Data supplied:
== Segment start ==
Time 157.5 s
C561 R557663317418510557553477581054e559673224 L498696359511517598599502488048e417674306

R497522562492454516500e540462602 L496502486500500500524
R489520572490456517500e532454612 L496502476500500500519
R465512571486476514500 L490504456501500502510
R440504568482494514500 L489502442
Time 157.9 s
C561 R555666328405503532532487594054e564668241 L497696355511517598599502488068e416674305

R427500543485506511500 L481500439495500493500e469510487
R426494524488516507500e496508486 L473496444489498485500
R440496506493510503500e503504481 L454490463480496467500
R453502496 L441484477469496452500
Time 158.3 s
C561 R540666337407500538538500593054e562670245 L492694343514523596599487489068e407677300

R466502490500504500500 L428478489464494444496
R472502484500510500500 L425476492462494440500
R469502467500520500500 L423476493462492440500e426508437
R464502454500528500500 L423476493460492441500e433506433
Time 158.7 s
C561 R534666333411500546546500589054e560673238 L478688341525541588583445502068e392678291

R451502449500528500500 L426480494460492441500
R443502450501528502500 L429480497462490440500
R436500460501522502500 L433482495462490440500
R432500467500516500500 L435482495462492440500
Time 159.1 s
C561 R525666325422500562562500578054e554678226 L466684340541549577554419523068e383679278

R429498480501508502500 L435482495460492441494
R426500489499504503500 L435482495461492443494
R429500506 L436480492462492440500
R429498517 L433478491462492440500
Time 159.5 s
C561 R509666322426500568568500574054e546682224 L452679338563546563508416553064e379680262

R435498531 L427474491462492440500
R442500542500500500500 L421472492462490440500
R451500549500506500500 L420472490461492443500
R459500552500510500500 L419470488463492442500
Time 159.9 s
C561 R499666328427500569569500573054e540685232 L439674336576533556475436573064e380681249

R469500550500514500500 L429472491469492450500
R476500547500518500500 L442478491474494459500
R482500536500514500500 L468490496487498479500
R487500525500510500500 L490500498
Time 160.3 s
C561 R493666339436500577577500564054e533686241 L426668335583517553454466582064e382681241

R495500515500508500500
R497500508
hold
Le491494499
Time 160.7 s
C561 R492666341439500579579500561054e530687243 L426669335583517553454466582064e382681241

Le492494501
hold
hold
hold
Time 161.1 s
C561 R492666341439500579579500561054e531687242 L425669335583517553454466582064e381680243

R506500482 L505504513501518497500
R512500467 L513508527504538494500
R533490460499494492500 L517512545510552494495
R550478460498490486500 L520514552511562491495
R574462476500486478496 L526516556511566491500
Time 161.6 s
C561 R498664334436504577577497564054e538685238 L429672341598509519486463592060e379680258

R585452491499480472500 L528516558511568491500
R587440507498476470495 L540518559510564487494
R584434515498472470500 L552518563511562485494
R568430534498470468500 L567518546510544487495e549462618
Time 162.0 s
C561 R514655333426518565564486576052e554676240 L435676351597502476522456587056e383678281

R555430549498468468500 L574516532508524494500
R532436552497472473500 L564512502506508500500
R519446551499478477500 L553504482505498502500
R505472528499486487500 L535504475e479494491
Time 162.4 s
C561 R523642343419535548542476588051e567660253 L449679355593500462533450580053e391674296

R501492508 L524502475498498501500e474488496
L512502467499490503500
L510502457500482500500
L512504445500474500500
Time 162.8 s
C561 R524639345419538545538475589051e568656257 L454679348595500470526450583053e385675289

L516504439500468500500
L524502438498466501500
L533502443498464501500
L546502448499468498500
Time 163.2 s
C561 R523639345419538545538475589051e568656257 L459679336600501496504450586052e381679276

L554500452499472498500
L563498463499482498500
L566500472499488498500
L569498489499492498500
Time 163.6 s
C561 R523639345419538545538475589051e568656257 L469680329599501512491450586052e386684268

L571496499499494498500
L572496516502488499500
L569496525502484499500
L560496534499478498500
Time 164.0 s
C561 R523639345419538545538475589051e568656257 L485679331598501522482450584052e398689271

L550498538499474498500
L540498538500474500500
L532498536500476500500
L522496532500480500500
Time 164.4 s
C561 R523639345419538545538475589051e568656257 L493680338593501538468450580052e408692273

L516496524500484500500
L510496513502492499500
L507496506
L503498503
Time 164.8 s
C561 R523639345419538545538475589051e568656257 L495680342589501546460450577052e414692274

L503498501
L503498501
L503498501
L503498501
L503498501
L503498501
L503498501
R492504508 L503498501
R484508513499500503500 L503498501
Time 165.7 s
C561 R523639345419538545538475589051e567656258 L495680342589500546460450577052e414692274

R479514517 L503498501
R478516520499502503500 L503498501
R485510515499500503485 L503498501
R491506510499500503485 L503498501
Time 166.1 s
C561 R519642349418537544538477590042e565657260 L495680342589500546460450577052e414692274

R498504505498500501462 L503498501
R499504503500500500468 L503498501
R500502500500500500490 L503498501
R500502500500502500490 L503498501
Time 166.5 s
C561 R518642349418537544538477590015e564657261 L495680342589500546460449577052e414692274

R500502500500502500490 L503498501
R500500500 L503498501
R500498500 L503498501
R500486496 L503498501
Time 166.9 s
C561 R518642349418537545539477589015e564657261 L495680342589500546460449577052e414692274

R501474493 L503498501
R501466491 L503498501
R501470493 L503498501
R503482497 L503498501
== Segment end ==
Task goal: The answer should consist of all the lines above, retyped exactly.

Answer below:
Time 157.5 s
C561 R557663317418510557553477581054e559673224 L498696359511517598599502488048e417674306

R497522562492454516500e540462602 L496502486500500500524
R489520572490456517500e532454612 L496502476500500500519
R465512571486476514500 L490504456501500502510
R440504568482494514500 L489502442
Time 157.9 s
C561 R555666328405503532532487594054e564668241 L497696355511517598599502488068e416674305

R427500543485506511500 L481500439495500493500e469510487
R426494524488516507500e496508486 L473496444489498485500
R440496506493510503500e503504481 L454490463480496467500
R453502496 L441484477469496452500
Time 158.3 s
C561 R540666337407500538538500593054e562670245 L492694343514523596599487489068e407677300

R466502490500504500500 L428478489464494444496
R472502484500510500500 L425476492462494440500
R469502467500520500500 L423476493462492440500e426508437
R464502454500528500500 L423476493460492441500e433506433
Time 158.7 s
C561 R534666333411500546546500589054e560673238 L478688341525541588583445502068e392678291

R451502449500528500500 L426480494460492441500
R443502450501528502500 L429480497462490440500
R436500460501522502500 L433482495462490440500
R432500467500516500500 L435482495462492440500
Time 159.1 s
C561 R525666325422500562562500578054e554678226 L466684340541549577554419523068e383679278

R429498480501508502500 L435482495460492441494
R426500489499504503500 L435482495461492443494
R429500506 L436480492462492440500
R429498517 L433478491462492440500
Time 159.5 s
C561 R509666322426500568568500574054e546682224 L452679338563546563508416553064e379680262

R435498531 L427474491462492440500
R442500542500500500500 L421472492462490440500
R451500549500506500500 L420472490461492443500
R459500552500510500500 L419470488463492442500
Time 159.9 s
C561 R499666328427500569569500573054e540685232 L439674336576533556475436573064e380681249

R469500550500514500500 L429472491469492450500
R476500547500518500500 L442478491474494459500
R482500536500514500500 L468490496487498479500
R487500525500510500500 L490500498
Time 160.3 s
C561 R493666339436500577577500564054e533686241 L426668335583517553454466582064e382681241

R495500515500508500500
R497500508
hold
Le491494499
Time 160.7 s
C561 R492666341439500579579500561054e530687243 L426669335583517553454466582064e382681241

Le492494501
hold
hold
hold
Time 161.1 s
C561 R492666341439500579579500561054e531687242 L425669335583517553454466582064e381680243

R506500482 L505504513501518497500
R512500467 L513508527504538494500
R533490460499494492500 L517512545510552494495
R550478460498490486500 L520514552511562491495
R574462476500486478496 L526516556511566491500
Time 161.6 s
C561 R498664334436504577577497564054e538685238 L429672341598509519486463592060e379680258

R585452491499480472500 L528516558511568491500
R587440507498476470495 L540518559510564487494
R584434515498472470500 L552518563511562485494
R568430534498470468500 L567518546510544487495e549462618
Time 162.0 s
C561 R514655333426518565564486576052e554676240 L435676351597502476522456587056e383678281

R555430549498468468500 L574516532508524494500
R532436552497472473500 L564512502506508500500
R519446551499478477500 L553504482505498502500
R505472528499486487500 L535504475e479494491
Time 162.4 s
C561 R523642343419535548542476588051e567660253 L449679355593500462533450580053e391674296

R501492508 L524502475498498501500e474488496
L512502467499490503500
L510502457500482500500
L512504445500474500500
Time 162.8 s
C561 R524639345419538545538475589051e568656257 L454679348595500470526450583053e385675289

L516504439500468500500
L524502438498466501500
L533502443498464501500
L546502448499468498500
Time 163.2 s
C561 R523639345419538545538475589051e568656257 L459679336600501496504450586052e381679276

L554500452499472498500
L563498463499482498500
L566500472499488498500
L569498489499492498500
Time 163.6 s
C561 R523639345419538545538475589051e568656257 L469680329599501512491450586052e386684268

L571496499499494498500
L572496516502488499500
L569496525502484499500
L560496534499478498500
Time 164.0 s
C561 R523639345419538545538475589051e568656257 L485679331598501522482450584052e398689271

L550498538499474498500
L540498538500474500500
L532498536500476500500
L522496532500480500500
Time 164.4 s
C561 R523639345419538545538475589051e568656257 L493680338593501538468450580052e408692273

L516496524500484500500
L510496513502492499500
L507496506
L503498503
Time 164.8 s
C561 R523639345419538545538475589051e568656257 L495680342589501546460450577052e414692274

L503498501
L503498501
L503498501
L503498501
L503498501
L503498501
L503498501
R492504508 L503498501
R484508513499500503500 L503498501
Time 165.7 s
C561 R523639345419538545538475589051e567656258 L495680342589500546460450577052e414692274

R479514517 L503498501
R478516520499502503500 L503498501
R485510515499500503485 L503498501
R491506510499500503485 L503498501
Time 166.1 s
C561 R519642349418537544538477590042e565657260 L495680342589500546460450577052e414692274

R498504505498500501462 L503498501
R499504503500500500468 L503498501
R500502500500500500490 L503498501
R500502500500502500490 L503498501
Time 166.5 s
C561 R518642349418537544538477590015e564657261 L495680342589500546460449577052e414692274

R500502500500502500490 L503498501
R500500500 L503498501
R500498500 L503498501
R500486496 L503498501
Time 166.9 s
C561 R518642349418537545539477589015e564657261 L495680342589500546460449577052e414692274

R501474493 L503498501
R501466491 L503498501
R501470493 L503498501
R503482497 L503498501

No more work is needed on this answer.